Il y a ceux qui ne se cachent plus quand ils relativisent certains « bons côtés » de la dictature. La nostalgie de l’ordre, de la sécurité et du rêve impossible, quand finalement, il n’y avait que des certitudes. Et ceux qui admettent avoir sous-estimé le travail à accomplir pour bâtir la Tunisie nouvelle, bercés par la fuite presque trop facile du clan présidentiel.
Je me rends au Kef plusieurs fois par an. Mon père y est né bien avant l’indépendance de 1956 et une partie de ma famille y vit encore. Une ville magnifique, mais abandonnée, y compris par la révolution, qui n’aura jusque-là permis qu’une seule chose : on peut enfin s’y plaindre librement.
On peut se réjouir, certes, qu’un Tunisien ne risque plus des années de prison et de harcèlement pour un mot ou une opinion.

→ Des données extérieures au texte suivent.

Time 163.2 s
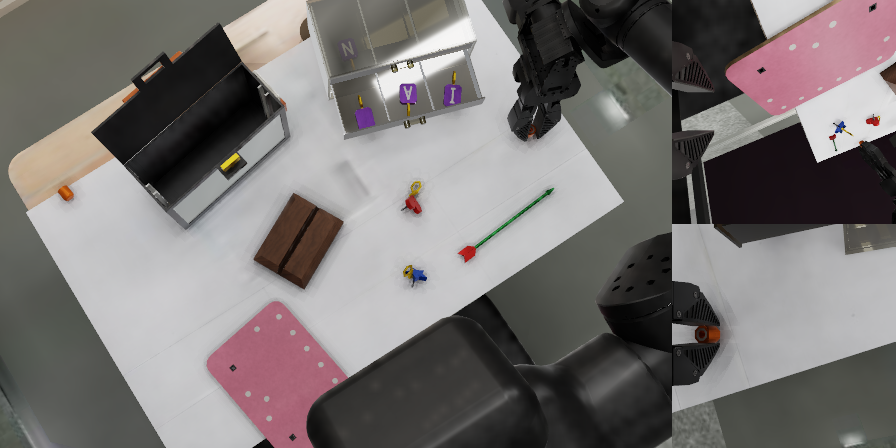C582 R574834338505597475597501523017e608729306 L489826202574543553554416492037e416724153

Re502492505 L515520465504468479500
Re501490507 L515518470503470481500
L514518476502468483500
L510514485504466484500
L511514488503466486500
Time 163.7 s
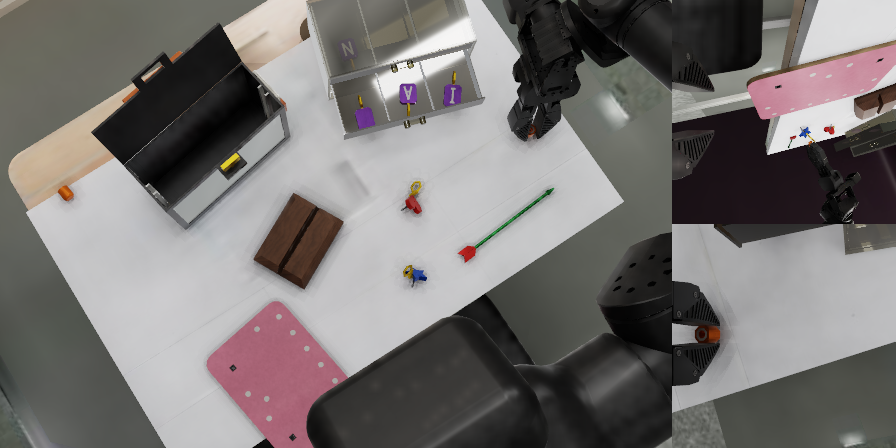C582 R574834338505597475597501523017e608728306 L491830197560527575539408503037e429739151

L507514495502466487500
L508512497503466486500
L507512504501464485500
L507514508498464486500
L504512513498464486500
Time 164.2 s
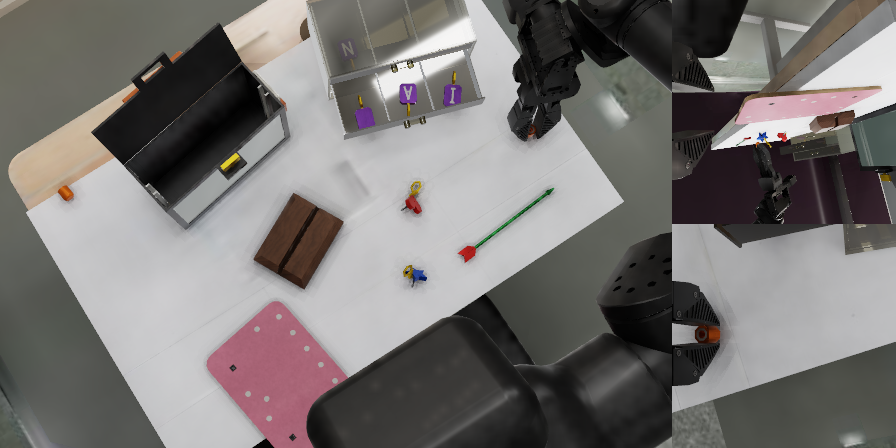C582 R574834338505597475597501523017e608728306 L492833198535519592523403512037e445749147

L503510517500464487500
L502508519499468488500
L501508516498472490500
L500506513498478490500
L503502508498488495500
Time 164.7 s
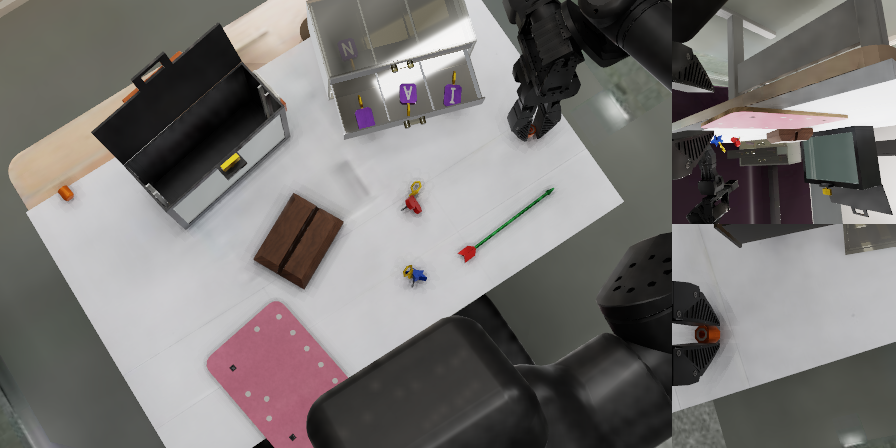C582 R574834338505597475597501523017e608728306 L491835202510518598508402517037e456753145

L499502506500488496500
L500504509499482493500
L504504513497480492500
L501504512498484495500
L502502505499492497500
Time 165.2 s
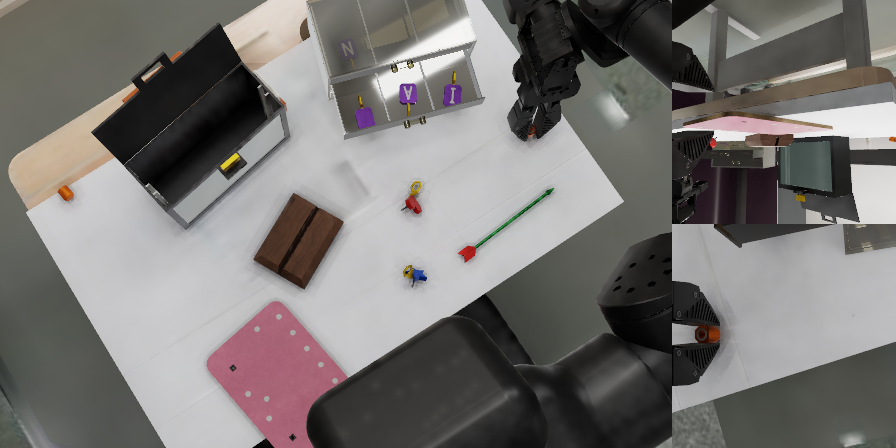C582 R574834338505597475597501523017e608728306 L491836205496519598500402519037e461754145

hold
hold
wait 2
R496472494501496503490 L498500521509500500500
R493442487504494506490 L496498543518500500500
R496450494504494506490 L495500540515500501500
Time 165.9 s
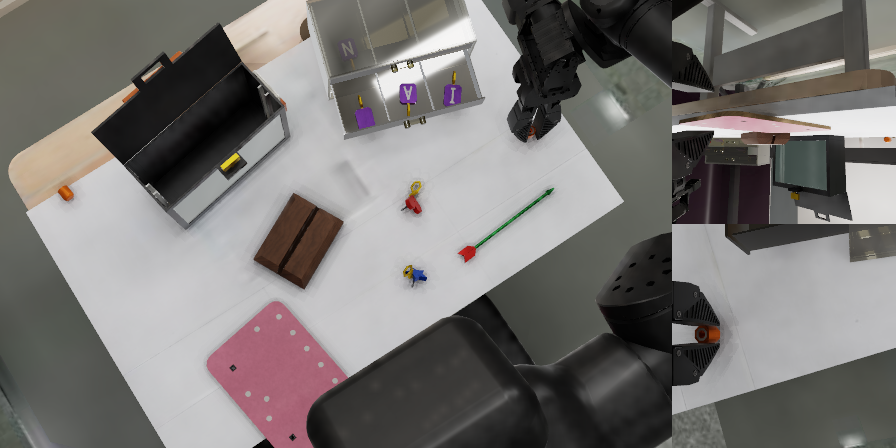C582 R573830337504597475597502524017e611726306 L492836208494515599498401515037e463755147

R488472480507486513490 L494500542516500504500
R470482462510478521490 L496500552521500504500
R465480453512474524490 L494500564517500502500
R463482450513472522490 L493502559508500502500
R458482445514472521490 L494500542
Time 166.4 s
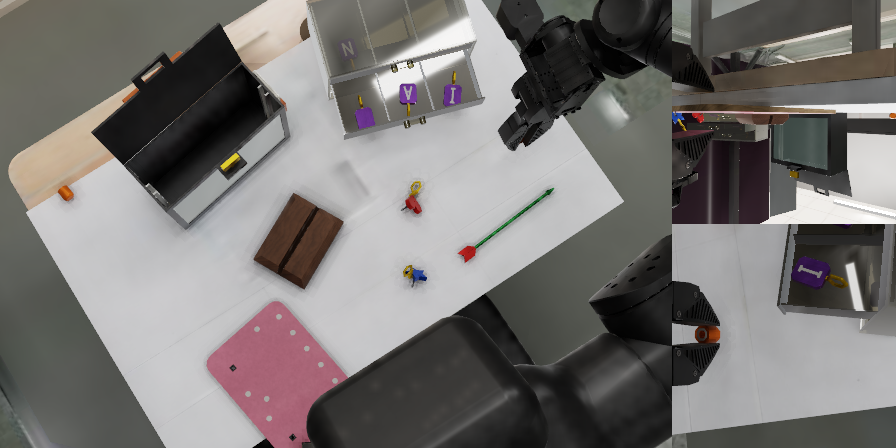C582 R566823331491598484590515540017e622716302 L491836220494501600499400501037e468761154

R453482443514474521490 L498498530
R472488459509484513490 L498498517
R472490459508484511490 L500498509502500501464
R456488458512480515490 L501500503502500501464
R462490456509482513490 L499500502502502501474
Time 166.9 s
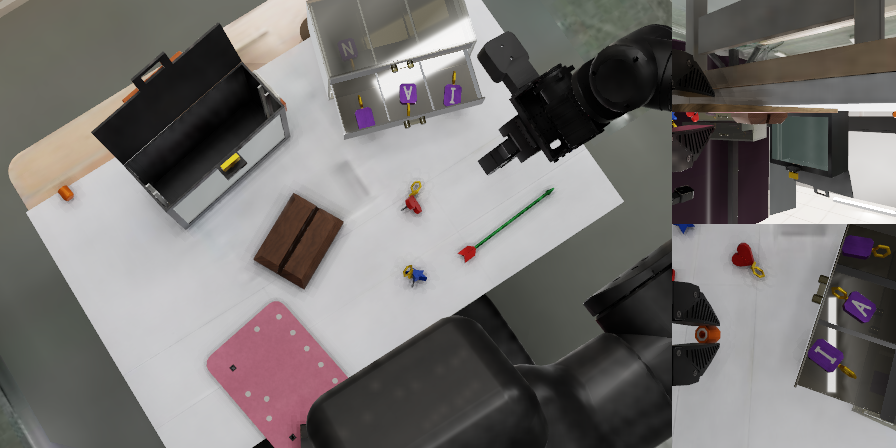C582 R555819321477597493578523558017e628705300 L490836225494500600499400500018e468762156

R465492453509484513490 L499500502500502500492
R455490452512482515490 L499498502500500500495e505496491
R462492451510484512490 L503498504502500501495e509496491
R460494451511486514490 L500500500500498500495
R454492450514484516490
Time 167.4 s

Mais on peut aussi s’en inquiéter, parce que le fatalisme, dont on croyait qu’il s’était exilé avec Ben Ali, teinte de nouveau le discours des Keffois.

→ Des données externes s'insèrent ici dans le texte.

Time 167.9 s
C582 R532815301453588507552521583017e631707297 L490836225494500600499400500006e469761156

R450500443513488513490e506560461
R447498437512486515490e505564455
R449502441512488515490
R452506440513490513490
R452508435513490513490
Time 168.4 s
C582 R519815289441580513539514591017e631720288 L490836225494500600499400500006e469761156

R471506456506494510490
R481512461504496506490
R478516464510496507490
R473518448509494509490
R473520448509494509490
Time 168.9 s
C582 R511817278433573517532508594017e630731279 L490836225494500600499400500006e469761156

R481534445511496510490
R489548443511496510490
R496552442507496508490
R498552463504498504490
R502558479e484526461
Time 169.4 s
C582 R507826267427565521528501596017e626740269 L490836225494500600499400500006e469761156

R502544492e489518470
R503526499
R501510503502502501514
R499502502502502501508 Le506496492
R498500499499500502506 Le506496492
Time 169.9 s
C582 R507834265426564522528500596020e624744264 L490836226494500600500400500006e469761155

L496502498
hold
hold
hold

Cette frange d’Ennahdha qui divise les Tunisiens
Je les ai longuement écoutés parler de la scène politique tunisienne. De l’Assemblée constituante – qui en plus d’un an d’existence, n’a toujours pas produit de Constitution– et du gouvernement, dont ils ne discutent pas la légitimité, mais déplorent l’impuissance.
Ils ne comprennent pas le décalage entre le sacrifice auquel ils ont consenti pour faire chuter le régime et la récompense en retour, entre l’urgence de la situation économique et l’incapacité du gouvernement à proposer quelque chose de concret.
Ils ne s’attendaient pas à un miracle, parce qu’ils sont conscients qu’on ne sort pas indemne de plusieurs décennies de dictature et de mensonge. Seulement à des signaux positifs, qui marqueraient l’avènement de quelque chose de différent. Là, rien. Alors, comme les Keffois sont très fiers, ils se sentent insultés.
Ils s’épanchent forcément sur Ennahdha, le parti islamiste au pouvoir, qui avait beaucoup (trop) promis pour remporter les élections. Sur leur déception, pas seulement au regard de son bilan, mais sur les conséquences de l’influence d’une frange du mouvement sur la société tunisienne.
Ils accusent le parti de vouloir éduquer les Tunisiens à sa manière, avec des codes et des traditions venus d’ailleurs, dans lesquels ils ne se reconnaissent pas. D’avoir largement contribué à diviser la société tunisienne. Musulmans contre laïcs, pratiquants contre non-pratiquants ou encore progressistes contre conservateurs : en fait, ils en ont assez de ces scissions inutiles et des clichés que cela engendre, comme le présumé fondamentalisme des Tunisiens.